Hudbay Minerals declined to comment on Choc Cuz’s death. “Speculation is neither helpful nor respectful, particulalry [sic] when local media indicates the young man died in a motorcycle accident,” Hudbay corporate communications director Scott Brubacher wrote in an email.
Local news outlet El Puerto Informa reported that version of events on March 31. When contacted, the outlet said it did not have any further information on the incident beyond the original three-sentence story about what the story’s headline called an “apparent” accident.
For Choc and her relatives, Choc Cuz’s death fits a decade-long pattern of criminalization and violence they suspect is linked to their activism.
In the wake of her husband’s murder, Choc has suffered repeated threats and attacks. In 2016, unidentified gunmen fired shots at her house while she and two children were asleep inside. (Choc has five children, including Ich, and also cares for a sixth child she and her husband took in as a young girl.) No one was injured in the gunfire, but the family interpreted the attack as an attempt to put a stop to Choc’s activism.
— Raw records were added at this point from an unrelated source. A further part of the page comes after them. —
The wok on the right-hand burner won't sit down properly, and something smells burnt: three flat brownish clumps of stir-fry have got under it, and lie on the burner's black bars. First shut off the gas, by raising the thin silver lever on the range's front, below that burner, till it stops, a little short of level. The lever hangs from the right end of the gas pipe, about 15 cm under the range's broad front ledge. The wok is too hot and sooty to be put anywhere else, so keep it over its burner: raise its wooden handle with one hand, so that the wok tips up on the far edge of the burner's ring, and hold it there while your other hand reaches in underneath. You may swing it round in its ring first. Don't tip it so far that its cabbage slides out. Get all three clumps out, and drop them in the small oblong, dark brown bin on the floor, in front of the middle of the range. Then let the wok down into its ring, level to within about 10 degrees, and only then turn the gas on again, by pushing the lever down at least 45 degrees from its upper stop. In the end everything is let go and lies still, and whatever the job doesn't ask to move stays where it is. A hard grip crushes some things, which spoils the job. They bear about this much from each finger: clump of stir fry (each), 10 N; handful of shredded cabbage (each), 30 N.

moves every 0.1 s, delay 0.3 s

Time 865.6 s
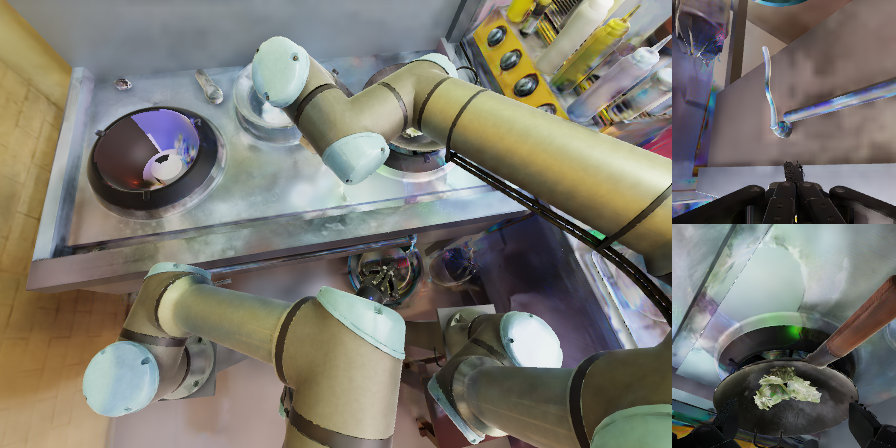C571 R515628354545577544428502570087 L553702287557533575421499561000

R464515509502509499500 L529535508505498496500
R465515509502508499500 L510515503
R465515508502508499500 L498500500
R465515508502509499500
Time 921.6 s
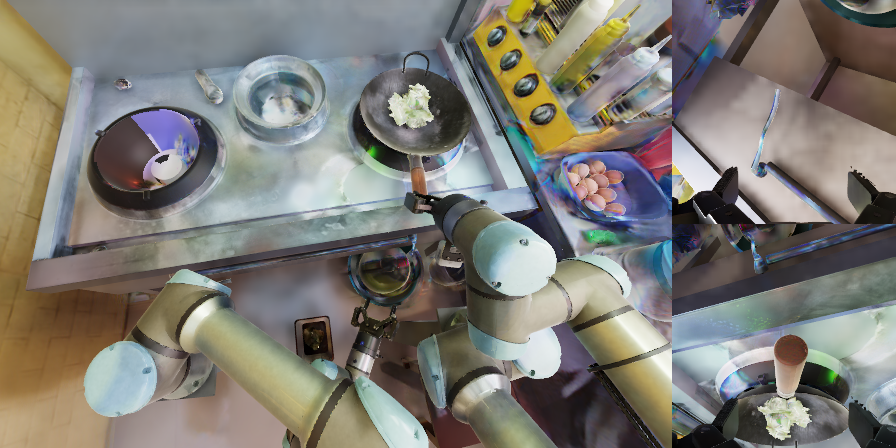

In an interview with this reporter last fall while visiting Toronto to support Maya Q’eqchi’ rape survivors from Lote Ocho suing Hudbay for negligence, Choc made clear she would not be bullied into silence. She said she was not afraid to put her life on the line in her quest for justice.
According to Rights Action’s Russell, such systematic attempts to silence those clamoring for justice for genocide and other abuses against indigenous Mayans can be traced back to the civil war. “When you’re involved in large-scale, politicized human rights trials in Guatemala, repression will happen,” he said.
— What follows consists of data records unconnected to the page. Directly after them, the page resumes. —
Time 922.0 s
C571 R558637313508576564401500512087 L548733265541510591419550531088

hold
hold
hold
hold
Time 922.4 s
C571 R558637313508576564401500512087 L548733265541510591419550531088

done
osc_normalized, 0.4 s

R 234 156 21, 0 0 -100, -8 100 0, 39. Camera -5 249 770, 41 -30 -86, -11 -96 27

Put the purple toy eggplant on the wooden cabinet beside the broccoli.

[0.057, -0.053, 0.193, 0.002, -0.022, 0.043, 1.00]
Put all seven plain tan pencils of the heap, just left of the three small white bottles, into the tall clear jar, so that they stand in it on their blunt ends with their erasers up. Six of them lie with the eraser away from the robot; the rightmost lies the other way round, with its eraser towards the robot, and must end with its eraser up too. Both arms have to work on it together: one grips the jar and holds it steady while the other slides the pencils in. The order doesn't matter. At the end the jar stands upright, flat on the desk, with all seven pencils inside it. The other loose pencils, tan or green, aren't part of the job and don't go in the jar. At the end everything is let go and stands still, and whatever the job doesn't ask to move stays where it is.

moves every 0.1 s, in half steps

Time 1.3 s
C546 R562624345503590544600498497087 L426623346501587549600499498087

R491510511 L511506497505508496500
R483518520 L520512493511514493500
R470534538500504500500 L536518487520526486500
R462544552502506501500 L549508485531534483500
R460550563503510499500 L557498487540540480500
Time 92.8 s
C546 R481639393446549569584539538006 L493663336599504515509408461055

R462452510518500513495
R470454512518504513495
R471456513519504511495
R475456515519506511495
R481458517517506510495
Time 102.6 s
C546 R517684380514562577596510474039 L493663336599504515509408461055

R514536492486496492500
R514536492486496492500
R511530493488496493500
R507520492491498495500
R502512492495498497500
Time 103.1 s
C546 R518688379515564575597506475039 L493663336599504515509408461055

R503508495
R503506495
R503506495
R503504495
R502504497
Other members of the family have also been criminalized for their activism. Choc’s brother, Ramiro Choc, was sentenced in 2008 to six years in jail on charges of land theft, aggravated robbery and illegal detention. His supporters contend the charges were manufactured to silence his fight for land rights for Maya Q’eqchi’ peasants. More recently, another sibling, María Cuc Choc, was detained in January 2018 and accused of aggravated trespassing, threats and illegal detention. The allegations were linked to her land defense activism in the Livingston area east of El Estor, but she has also worked closely with the Lote Ocho community where the rapes allegedly occurred in 2007.
Although Choc Cuz and his immediate family were not directly involved in Choc’s and other family members’ activism, they were always supportive, Choc said.
“Personally, it inspires me to continue fighting for the defense of our rights, human rights, indigenous peoples, and Mother Nature,” she said of her nephew’s death.
“Even though I am still carrying out a long, very difficult, costly process and am very repressed, I believe that my nephew Héctor’s rights to live and enjoy life are also worthy,” she said, referring to trials over her husband’s murder. “Even though I feel tired, weak, I pick myself up to keep moving forward to demand justice.”